しかし、なにをきっかけとしてなのか、分からないけど、こういうディープな世界に、どんどん、彼女は、のめりこんでいく。
なぜ、彼女は、家族に、こだわるのだろうか。
しかし、その視点には、興味深い部分があることは、確かなのだろう。
日本は、近代成長をとげ、バブルを経験した後、一応、「ユートピア」を実現したのではないだろうか。この国は、ある意味、ユートピアになった。これほど、子供たちが、一次的な物質不足に悩むことのなくなった、時代は、今くらいなものだろうし、今にしても、世界でも、ほとんど、まれなくらいだろう。
今でも、多くの国には、まず、今日を、生き抜くことこそが、何よりも、目指される目標なのだ。
そんな、ユートピア日本で、逆に、ユートピアであるからこそ、露骨なまでに、顕現してきたのが、家族などの、人間関係。どんなに、豊かになっても、この、人間関係だけは、太古のはるかな、この地球に、人間が現われた時代から、なんの、進歩もしていない、未開の分野なのだ。
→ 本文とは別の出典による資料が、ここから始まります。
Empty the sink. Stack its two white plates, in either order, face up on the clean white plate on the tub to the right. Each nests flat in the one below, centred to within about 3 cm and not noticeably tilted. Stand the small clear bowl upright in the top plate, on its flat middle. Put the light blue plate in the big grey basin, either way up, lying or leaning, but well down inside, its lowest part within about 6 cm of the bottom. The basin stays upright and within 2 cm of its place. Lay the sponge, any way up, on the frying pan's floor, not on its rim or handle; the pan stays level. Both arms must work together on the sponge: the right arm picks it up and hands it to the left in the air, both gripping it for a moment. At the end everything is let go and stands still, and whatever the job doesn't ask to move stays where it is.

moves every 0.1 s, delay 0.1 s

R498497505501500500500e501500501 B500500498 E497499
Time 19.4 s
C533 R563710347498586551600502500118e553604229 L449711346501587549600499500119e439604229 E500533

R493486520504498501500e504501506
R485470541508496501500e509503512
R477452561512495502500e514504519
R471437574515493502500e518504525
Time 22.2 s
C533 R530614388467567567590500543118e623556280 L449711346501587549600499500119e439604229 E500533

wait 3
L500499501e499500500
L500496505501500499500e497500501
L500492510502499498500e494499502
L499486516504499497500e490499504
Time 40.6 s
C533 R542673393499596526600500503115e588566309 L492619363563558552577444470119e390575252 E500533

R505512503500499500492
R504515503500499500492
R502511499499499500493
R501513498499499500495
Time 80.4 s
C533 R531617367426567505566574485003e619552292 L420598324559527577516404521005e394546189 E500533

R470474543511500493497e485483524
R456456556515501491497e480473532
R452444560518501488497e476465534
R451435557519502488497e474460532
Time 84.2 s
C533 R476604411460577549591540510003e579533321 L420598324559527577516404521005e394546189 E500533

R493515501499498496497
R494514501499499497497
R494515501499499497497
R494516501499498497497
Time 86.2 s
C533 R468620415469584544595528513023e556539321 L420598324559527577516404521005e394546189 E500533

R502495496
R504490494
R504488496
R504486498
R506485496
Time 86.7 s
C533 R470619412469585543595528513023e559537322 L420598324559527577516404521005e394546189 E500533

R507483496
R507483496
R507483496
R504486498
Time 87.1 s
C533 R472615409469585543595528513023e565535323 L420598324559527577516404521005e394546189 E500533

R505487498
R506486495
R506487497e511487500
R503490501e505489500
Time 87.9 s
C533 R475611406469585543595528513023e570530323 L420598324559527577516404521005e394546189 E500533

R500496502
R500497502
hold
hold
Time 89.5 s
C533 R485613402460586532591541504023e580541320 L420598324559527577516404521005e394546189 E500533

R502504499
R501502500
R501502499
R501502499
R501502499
そして、この人間関係の、一次的な舞台、人間がこの世に生まれて、最初にアクセスする共同体こそ、家族、なのだ。
あらゆる、人間の希望と、絶望が、共存する場所。あらゆる矛盾が、決して、解消されることなく、はるか太古から、延々と、そのままの姿で、保存されている場所。それが、家族、なのだ。
この話は、赤朽葉家の、3世代にわたる、女たちの、物語である。
最初は、瞳子のおばあちゃんである、伝説の時代の人、万葉、である。彼女は、未来視、をもつ。まだ伝説が生きられていた時代、の生き証人、である。
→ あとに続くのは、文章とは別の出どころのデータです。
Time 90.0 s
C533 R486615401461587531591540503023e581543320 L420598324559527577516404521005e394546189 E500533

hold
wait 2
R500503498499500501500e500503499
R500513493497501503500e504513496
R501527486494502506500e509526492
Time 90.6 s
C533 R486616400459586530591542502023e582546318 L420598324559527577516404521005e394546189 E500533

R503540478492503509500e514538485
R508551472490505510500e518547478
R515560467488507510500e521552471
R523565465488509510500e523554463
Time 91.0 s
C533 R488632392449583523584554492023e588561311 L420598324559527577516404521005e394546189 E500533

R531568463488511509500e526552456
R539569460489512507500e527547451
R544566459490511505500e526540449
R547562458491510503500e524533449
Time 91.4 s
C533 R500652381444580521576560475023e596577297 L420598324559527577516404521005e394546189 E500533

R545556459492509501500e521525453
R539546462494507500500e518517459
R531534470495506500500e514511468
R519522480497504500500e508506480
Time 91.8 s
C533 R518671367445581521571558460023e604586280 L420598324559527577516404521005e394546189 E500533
彼女が、赤朽葉家、に嫁いでくるところから、この物語は始まる。
そもそも、彼女は、捨てられ子で、町中の、井戸の近くで、拾われ、育てられた。

万葉は、出目金をおそれるあまり海沿いにはなるべく近づかなかったが、この辺りの風景がけしてきらいではなかった。なにより、標高の低い漁港の近くでは、万葉は幻を視ることがない。そのことが楽だった。となりで泣いている出目金のことはすっかり忘れて海に見入っている万葉の顔を、出目金が涙の乾いた目で、じっとりとねめつけた。くろぐろと波打つ、腰までの髪をぐいっとひっぱって、
「心配せんのか」
「いたい! 心配せんわ。いじめっ子」
「ひろわれっ子!」
「いたいがな!」
「あんたには兄じゃもいないのに。わしがうらやましいだろう?」
「うらやましくなんかない。わしは、足りとるもの」
足りとる、とはなんのことかとっさに自分でもわからなかったが、万葉にはもともと、欲というものがあまりなかった。必要なものは若夫婦に揃えてもらっていたし、贅沢をしたがったり、現世的な欲をもつには、幻を多く視すぎた。
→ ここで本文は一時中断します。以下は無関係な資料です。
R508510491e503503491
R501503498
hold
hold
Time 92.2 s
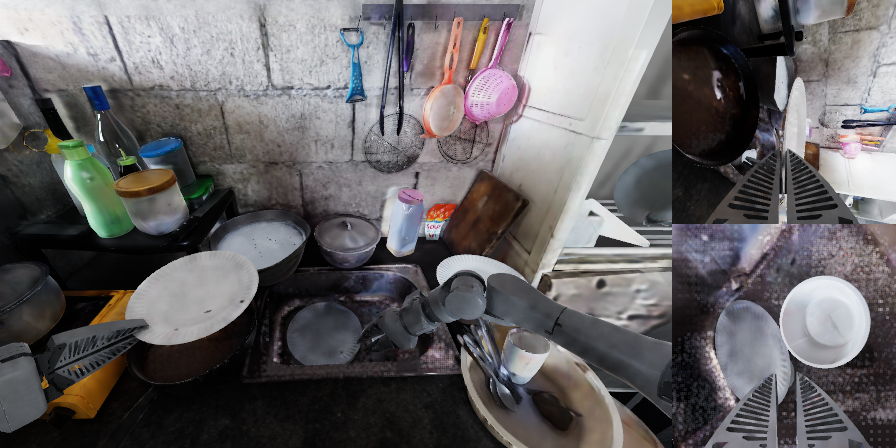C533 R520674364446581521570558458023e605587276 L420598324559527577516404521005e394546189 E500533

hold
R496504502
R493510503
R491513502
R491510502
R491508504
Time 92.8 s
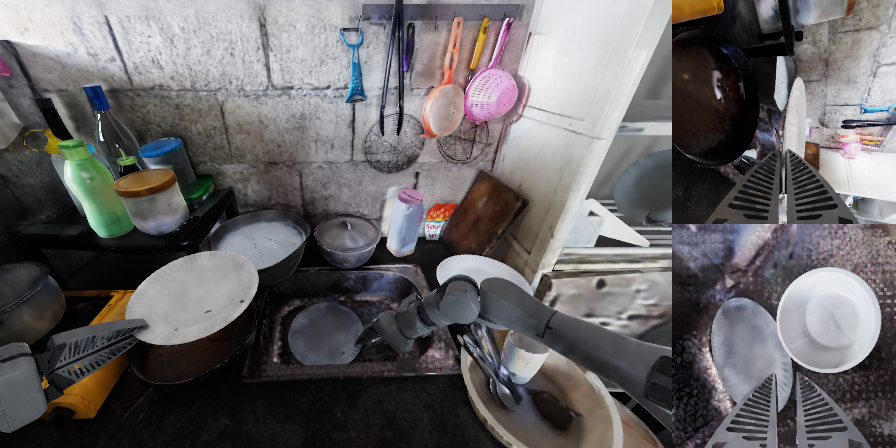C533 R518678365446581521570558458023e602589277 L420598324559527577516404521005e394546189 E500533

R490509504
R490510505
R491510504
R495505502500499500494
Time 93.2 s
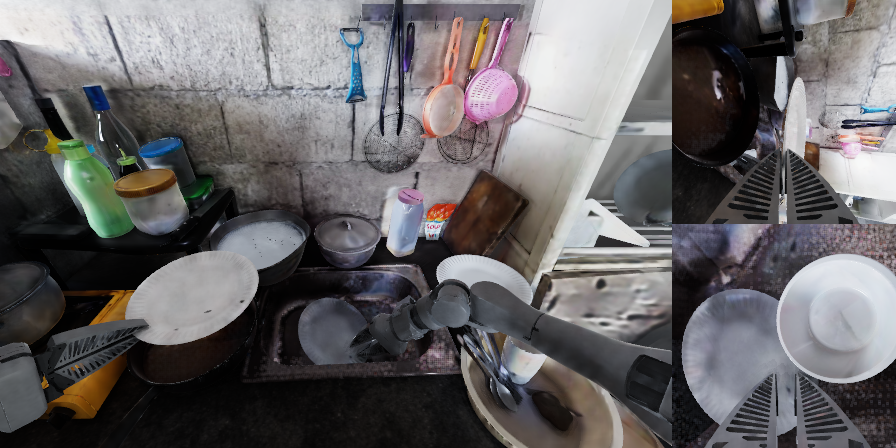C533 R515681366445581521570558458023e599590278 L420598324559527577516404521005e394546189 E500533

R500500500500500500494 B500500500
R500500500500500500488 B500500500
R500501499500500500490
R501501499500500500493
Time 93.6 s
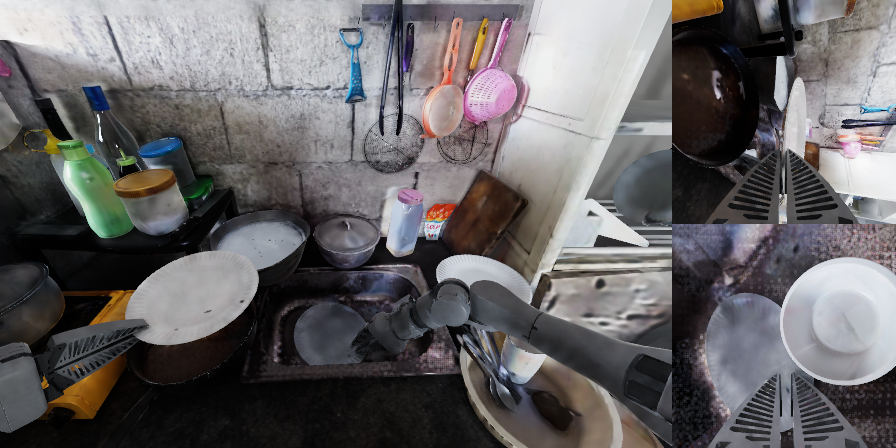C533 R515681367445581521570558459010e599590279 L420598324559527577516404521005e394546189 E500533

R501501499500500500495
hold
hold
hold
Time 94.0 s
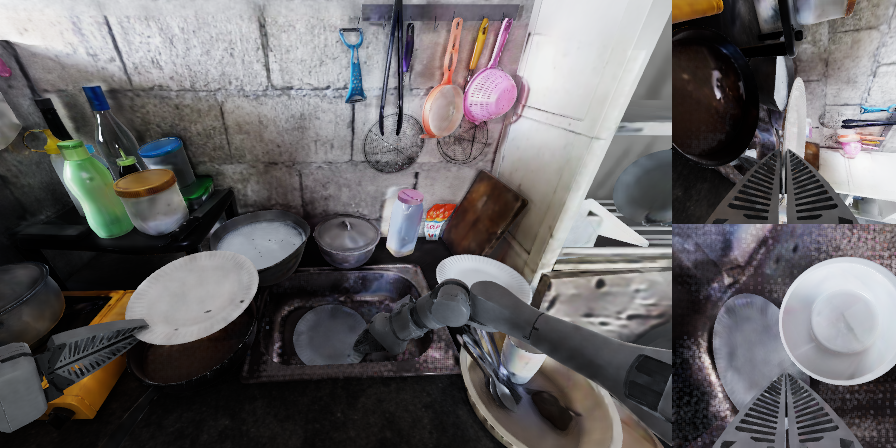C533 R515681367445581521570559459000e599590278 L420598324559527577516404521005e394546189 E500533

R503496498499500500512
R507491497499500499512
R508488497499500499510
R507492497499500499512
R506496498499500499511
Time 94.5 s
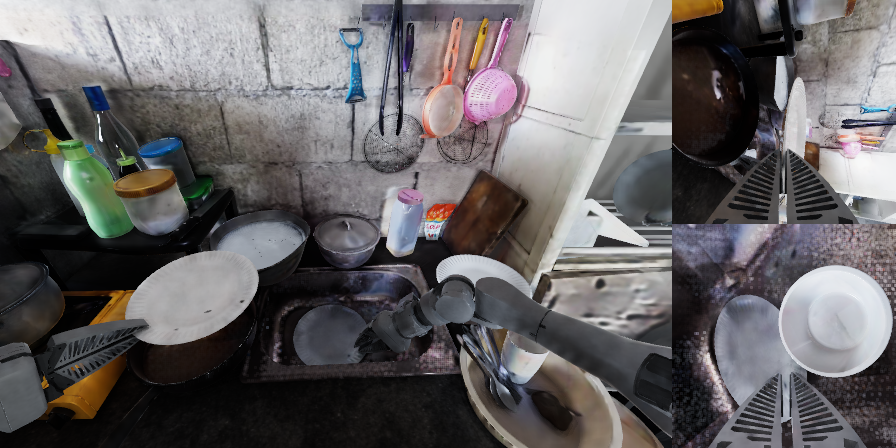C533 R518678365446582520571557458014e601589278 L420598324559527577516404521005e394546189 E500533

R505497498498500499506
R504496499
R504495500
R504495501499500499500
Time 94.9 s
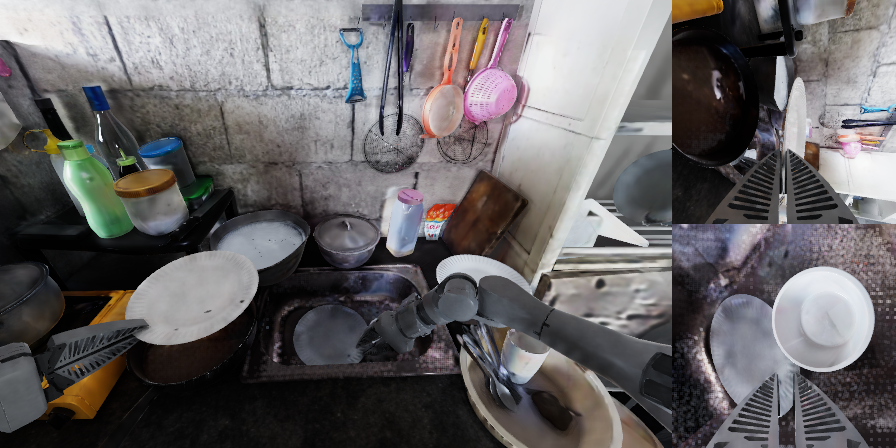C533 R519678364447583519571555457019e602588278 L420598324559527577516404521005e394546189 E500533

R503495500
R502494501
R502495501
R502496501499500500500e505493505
勉強が苦手で、一生、文字が読めず、書けなかった、彼女は、生涯、自分の本当の親が誰なのかを知ることはない(小説の中でも、明らかになることはない)。
(上記の家族についての検討の文脈からも分かるように)この、決定的に、重要な境遇の、彼女の存在を、渦の中心として(しかし、その境遇を、彼女は、なんと、「足りている」と言うのだ)、物語が始まり、動きだし、そして、彼女の死とともに、瞳子の、このおばあちゃんの死の意味(殺人)を問い直す(とむらいの)作業をへて、この物語は終焉へと向かう。